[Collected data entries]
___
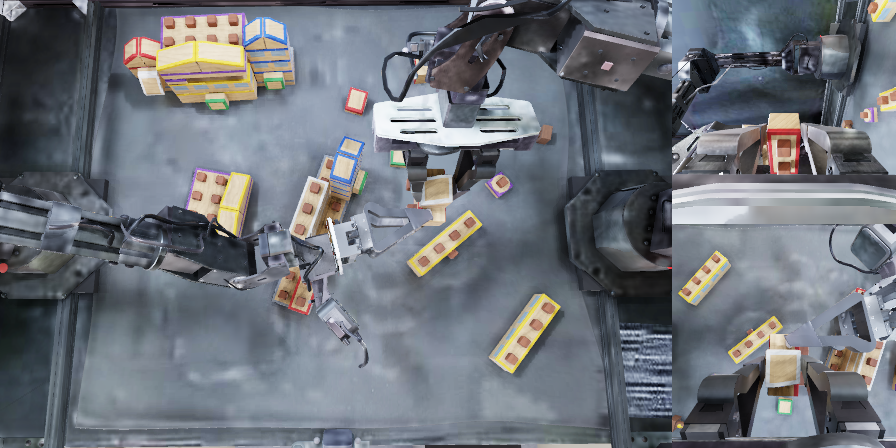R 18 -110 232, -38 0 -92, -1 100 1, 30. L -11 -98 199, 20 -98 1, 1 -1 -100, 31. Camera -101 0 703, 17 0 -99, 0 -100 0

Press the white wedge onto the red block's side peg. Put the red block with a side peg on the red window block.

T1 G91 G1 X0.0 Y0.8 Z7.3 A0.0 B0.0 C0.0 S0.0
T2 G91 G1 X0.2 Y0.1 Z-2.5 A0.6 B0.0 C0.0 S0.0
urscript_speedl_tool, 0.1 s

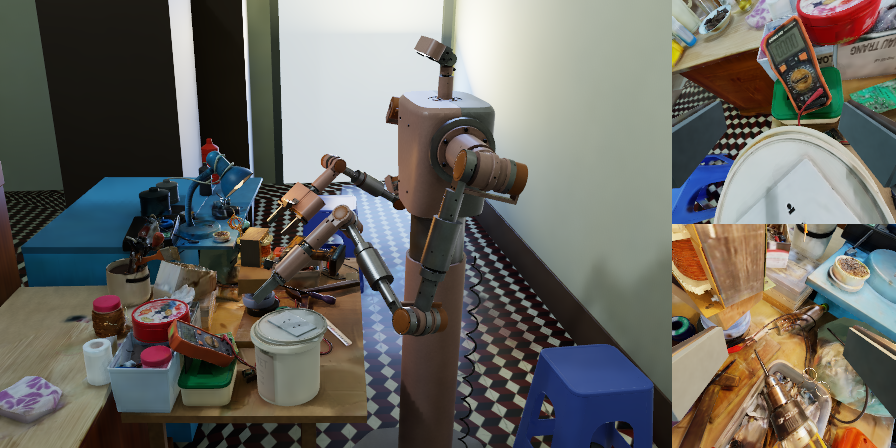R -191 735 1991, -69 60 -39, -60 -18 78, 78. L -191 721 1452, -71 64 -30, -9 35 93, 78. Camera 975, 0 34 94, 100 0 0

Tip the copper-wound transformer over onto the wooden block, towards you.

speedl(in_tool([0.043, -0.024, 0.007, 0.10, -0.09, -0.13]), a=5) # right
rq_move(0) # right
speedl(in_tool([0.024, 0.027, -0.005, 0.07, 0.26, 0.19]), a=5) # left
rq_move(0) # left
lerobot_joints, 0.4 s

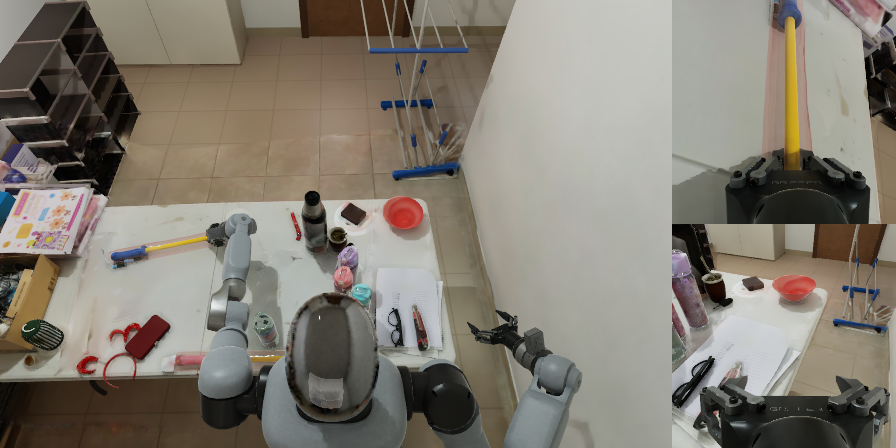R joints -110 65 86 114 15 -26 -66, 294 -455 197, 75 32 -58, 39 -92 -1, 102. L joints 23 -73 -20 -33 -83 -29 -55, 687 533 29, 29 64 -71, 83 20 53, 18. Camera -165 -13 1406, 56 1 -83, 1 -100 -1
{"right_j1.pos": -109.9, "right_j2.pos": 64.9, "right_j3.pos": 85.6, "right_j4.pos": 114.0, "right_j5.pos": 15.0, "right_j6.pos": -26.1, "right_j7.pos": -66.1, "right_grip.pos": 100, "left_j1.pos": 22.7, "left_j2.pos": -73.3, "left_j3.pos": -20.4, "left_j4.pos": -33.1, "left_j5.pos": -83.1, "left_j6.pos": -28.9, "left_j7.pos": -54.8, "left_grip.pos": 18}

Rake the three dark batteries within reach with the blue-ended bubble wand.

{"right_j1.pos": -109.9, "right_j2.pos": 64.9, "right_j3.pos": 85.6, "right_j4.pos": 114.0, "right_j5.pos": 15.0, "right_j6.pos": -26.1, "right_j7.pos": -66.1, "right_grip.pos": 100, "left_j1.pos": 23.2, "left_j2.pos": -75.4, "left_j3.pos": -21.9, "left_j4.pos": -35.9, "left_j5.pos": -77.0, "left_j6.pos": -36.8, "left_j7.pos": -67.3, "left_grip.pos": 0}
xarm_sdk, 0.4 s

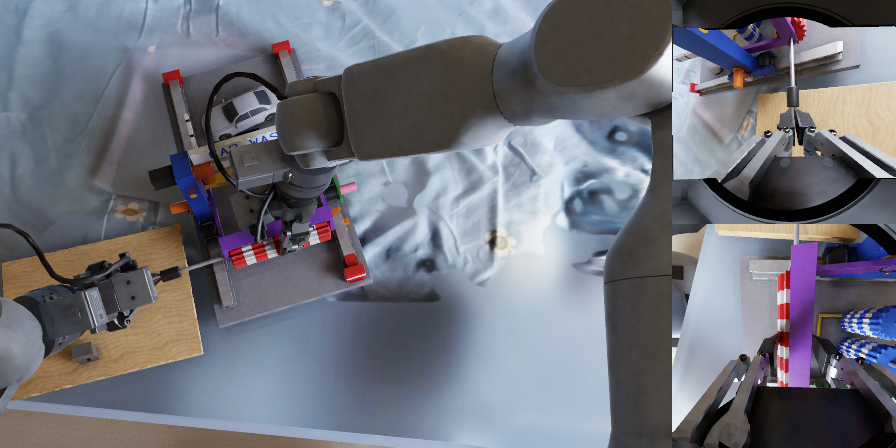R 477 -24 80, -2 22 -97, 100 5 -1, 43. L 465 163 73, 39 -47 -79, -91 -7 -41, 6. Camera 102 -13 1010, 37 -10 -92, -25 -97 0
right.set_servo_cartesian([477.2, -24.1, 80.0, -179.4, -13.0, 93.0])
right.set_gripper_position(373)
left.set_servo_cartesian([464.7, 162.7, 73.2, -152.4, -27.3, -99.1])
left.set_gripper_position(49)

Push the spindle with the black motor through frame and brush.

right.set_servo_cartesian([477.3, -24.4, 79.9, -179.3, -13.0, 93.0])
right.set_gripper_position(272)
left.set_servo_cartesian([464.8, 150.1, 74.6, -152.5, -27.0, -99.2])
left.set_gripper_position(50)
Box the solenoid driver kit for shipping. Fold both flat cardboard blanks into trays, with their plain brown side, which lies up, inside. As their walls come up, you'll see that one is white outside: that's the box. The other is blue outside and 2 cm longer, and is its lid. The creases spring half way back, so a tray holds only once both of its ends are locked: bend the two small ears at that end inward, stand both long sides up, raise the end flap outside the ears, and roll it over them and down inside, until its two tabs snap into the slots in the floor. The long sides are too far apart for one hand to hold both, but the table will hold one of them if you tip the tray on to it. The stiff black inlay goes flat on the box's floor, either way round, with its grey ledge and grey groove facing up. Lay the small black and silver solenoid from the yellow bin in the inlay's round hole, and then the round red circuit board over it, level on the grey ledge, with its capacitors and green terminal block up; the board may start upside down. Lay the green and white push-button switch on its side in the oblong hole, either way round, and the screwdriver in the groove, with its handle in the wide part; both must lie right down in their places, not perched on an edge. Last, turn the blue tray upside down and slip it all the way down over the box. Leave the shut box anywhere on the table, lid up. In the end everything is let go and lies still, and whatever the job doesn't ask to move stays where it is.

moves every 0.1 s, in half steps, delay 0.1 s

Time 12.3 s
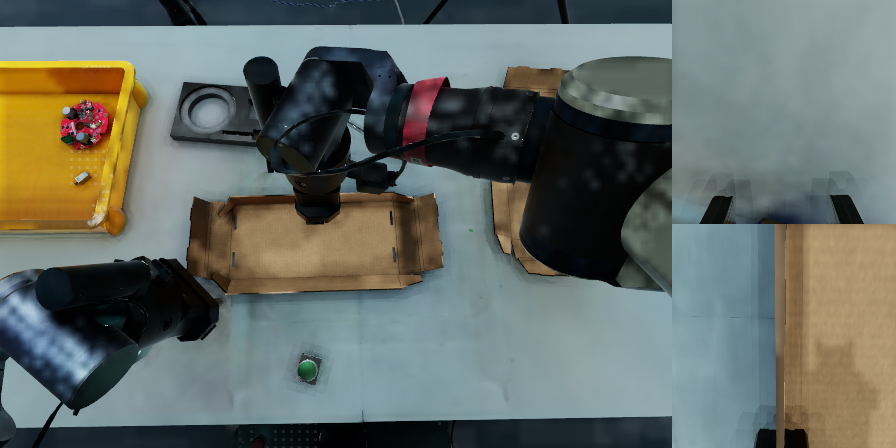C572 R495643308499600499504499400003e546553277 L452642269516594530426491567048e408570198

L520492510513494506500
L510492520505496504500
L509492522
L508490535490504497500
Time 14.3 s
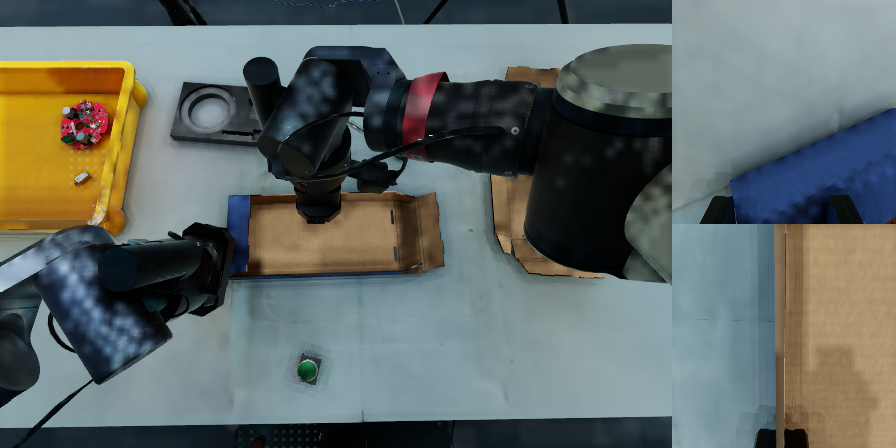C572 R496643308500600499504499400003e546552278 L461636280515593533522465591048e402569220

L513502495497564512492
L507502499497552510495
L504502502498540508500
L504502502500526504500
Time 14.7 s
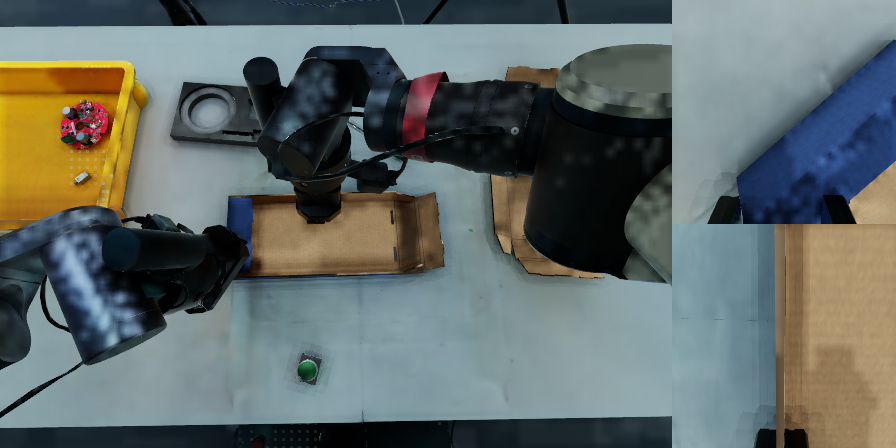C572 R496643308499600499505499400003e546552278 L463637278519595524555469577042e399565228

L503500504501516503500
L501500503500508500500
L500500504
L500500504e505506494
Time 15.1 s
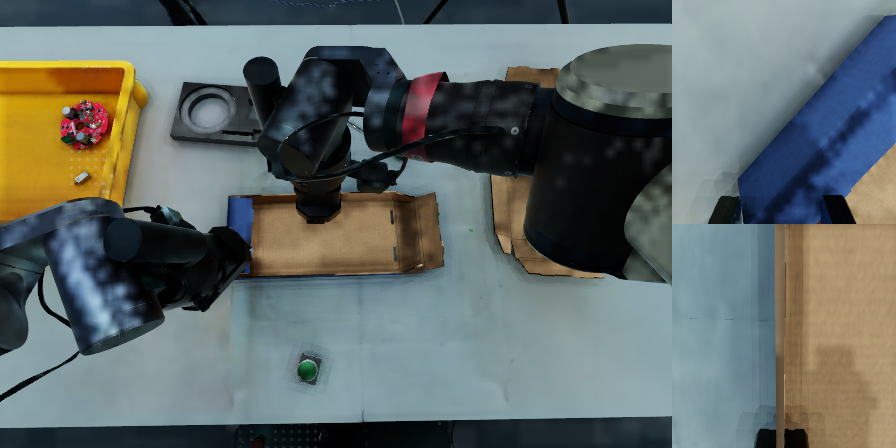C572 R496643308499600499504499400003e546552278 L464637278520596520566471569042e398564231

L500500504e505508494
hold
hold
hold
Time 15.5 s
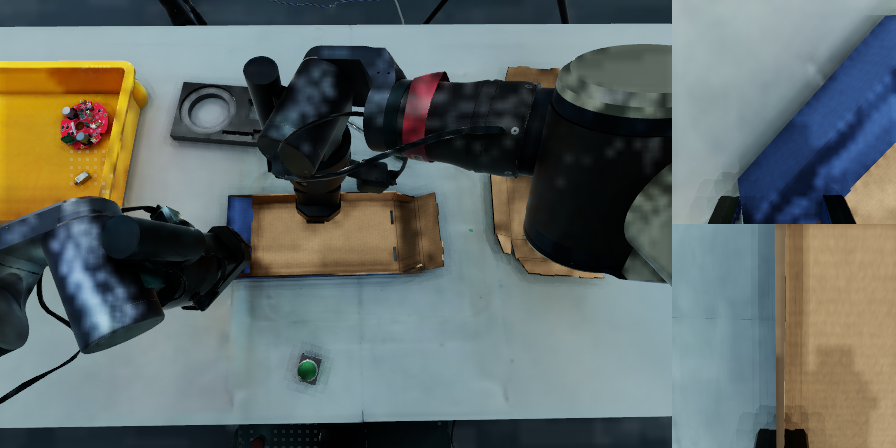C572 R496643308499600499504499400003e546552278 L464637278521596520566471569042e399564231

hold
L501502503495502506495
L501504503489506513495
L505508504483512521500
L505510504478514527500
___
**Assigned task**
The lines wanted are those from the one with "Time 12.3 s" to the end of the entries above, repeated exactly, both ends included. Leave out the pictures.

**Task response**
Time 12.3 s
C572 R495643308499600499504499400003e546553277 L452642269516594530426491567048e408570198

L520492510513494506500
L510492520505496504500
L509492522
L508490535490504497500
Time 14.3 s
C572 R496643308500600499504499400003e546552278 L461636280515593533522465591048e402569220

L513502495497564512492
L507502499497552510495
L504502502498540508500
L504502502500526504500
Time 14.7 s
C572 R496643308499600499505499400003e546552278 L463637278519595524555469577042e399565228

L503500504501516503500
L501500503500508500500
L500500504
L500500504e505506494
Time 15.1 s
C572 R496643308499600499504499400003e546552278 L464637278520596520566471569042e398564231

L500500504e505508494
hold
hold
hold
Time 15.5 s
C572 R496643308499600499504499400003e546552278 L464637278521596520566471569042e399564231

hold
L501502503495502506495
L501504503489506513495
L505508504483512521500
L505510504478514527500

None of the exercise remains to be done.